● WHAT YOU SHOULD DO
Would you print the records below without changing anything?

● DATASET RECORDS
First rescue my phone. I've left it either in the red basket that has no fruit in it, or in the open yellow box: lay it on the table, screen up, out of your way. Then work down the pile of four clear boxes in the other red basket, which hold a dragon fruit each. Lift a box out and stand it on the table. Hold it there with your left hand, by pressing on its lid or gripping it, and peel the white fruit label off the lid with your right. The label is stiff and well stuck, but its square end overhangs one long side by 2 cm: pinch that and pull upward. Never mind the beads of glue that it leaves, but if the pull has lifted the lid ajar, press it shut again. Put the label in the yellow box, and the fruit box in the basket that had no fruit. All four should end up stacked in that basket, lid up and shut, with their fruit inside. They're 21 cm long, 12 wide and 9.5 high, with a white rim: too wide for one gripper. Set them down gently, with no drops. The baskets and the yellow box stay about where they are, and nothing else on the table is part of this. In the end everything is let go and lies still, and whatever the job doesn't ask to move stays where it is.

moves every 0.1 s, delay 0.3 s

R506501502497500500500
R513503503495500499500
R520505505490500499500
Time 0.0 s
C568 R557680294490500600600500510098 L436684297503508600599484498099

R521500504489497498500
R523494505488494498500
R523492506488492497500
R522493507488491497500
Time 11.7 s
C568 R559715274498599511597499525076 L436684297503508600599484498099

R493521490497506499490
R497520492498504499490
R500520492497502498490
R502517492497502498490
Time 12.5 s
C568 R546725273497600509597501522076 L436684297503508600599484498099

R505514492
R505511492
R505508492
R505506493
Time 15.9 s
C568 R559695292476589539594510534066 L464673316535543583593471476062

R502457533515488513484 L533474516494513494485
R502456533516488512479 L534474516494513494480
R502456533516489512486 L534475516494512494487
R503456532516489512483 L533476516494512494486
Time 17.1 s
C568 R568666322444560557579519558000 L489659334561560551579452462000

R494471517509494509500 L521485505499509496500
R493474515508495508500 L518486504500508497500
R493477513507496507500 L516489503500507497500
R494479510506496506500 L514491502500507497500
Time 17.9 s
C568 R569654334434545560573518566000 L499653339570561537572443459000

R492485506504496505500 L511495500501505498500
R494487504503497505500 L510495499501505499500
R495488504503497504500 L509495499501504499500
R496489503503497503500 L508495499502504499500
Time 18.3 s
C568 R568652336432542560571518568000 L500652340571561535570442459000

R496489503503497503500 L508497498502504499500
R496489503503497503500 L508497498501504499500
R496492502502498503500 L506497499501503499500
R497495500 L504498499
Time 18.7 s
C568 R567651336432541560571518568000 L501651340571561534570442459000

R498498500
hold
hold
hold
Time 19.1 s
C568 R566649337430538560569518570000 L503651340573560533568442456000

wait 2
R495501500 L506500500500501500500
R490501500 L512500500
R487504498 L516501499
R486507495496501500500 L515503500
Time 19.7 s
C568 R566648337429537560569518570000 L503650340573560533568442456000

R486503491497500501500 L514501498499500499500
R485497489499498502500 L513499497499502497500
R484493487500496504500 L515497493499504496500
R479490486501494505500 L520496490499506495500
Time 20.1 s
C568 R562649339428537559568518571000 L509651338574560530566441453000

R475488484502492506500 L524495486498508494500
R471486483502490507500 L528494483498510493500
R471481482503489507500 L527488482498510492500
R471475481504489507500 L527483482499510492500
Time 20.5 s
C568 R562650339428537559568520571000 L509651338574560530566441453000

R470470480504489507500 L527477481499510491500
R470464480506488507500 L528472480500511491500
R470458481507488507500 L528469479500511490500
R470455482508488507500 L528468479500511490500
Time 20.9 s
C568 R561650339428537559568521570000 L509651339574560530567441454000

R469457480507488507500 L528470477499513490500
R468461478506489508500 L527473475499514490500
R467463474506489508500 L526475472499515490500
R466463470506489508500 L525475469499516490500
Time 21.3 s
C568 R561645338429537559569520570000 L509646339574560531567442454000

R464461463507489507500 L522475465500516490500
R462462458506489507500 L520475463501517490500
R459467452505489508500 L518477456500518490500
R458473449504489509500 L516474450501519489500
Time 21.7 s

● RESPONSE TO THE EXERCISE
First rescue my phone. I've left it either in the red basket that has no fruit in it, or in the open yellow box: lay it on the table, screen up, out of your way. Then work down the pile of four clear boxes in the other red basket, which hold a dragon fruit each. Lift a box out and stand it on the table. Hold it there with your left hand, by pressing on its lid or gripping it, and peel the white fruit label off the lid with your right. The label is stiff and well stuck, but its square end overhangs one long side by 2 cm: pinch that and pull upward. Never mind the beads of glue that it leaves, but if the pull has lifted the lid ajar, press it shut again. Put the label in the yellow box, and the fruit box in the basket that had no fruit. All four should end up stacked in that basket, lid up and shut, with their fruit inside. They're 21 cm long, 12 wide and 9.5 high, with a white rim: too wide for one gripper. Set them down gently, with no drops. The baskets and the yellow box stay about where they are, and nothing else on the table is part of this. In the end everything is let go and lies still, and whatever the job doesn't ask to move stays where it is.

moves every 0.1 s, delay 0.3 s

R506501502497500500500
R513503503495500499500
R520505505490500499500
Time 0.0 s
C568 R557680294490500600600500510098 L436684297503508600599484498099

R521500504489497498500
R523494505488494498500
R523492506488492497500
R522493507488491497500
Time 11.7 s
C568 R559715274498599511597499525076 L436684297503508600599484498099

R493521490497506499490
R497520492498504499490
R500520492497502498490
R502517492497502498490
Time 12.5 s
C568 R546725273497600509597501522076 L436684297503508600599484498099

R505514492
R505511492
R505508492
R505506493
Time 15.9 s
C568 R559695292476589539594510534066 L464673316535543583593471476062

R502457533515488513484 L533474516494513494485
R502456533516488512479 L534474516494513494480
R502456533516489512486 L534475516494512494487
R503456532516489512483 L533476516494512494486
Time 17.1 s
C568 R568666322444560557579519558000 L489659334561560551579452462000

R494471517509494509500 L521485505499509496500
R493474515508495508500 L518486504500508497500
R493477513507496507500 L516489503500507497500
R494479510506496506500 L514491502500507497500
Time 17.9 s
C568 R569654334434545560573518566000 L499653339570561537572443459000

R492485506504496505500 L511495500501505498500
R494487504503497505500 L510495499501505499500
R495488504503497504500 L509495499501504499500
R496489503503497503500 L508495499502504499500
Time 18.3 s
C568 R568652336432542560571518568000 L500652340571561535570442459000

R496489503503497503500 L508497498502504499500
R496489503503497503500 L508497498501504499500
R496492502502498503500 L506497499501503499500
R497495500 L504498499
Time 18.7 s
C568 R567651336432541560571518568000 L501651340571561534570442459000

R498498500
hold
hold
hold
Time 19.1 s
C568 R566649337430538560569518570000 L503651340573560533568442456000

wait 2
R495501500 L506500500500501500500
R490501500 L512500500
R487504498 L516501499
R486507495496501500500 L515503500
Time 19.7 s
C568 R566648337429537560569518570000 L503650340573560533568442456000

R486503491497500501500 L514501498499500499500
R485497489499498502500 L513499497499502497500
R484493487500496504500 L515497493499504496500
R479490486501494505500 L520496490499506495500
Time 20.1 s
C568 R562649339428537559568518571000 L509651338574560530566441453000

R475488484502492506500 L524495486498508494500
R471486483502490507500 L528494483498510493500
R471481482503489507500 L527488482498510492500
R471475481504489507500 L527483482499510492500
Time 20.5 s
C568 R562650339428537559568520571000 L509651338574560530566441453000

R470470480504489507500 L527477481499510491500
R470464480506488507500 L528472480500511491500
R470458481507488507500 L528469479500511490500
R470455482508488507500 L528468479500511490500
Time 20.9 s
C568 R561650339428537559568521570000 L509651339574560530567441454000

R469457480507488507500 L528470477499513490500
R468461478506489508500 L527473475499514490500
R467463474506489508500 L526475472499515490500
R466463470506489508500 L525475469499516490500
Time 21.3 s
C568 R561645338429537559569520570000 L509646339574560531567442454000

R464461463507489507500 L522475465500516490500
R462462458506489507500 L520475463501517490500
R459467452505489508500 L518477456500518490500
R458473449504489509500 L516474450501519489500
Time 21.7 s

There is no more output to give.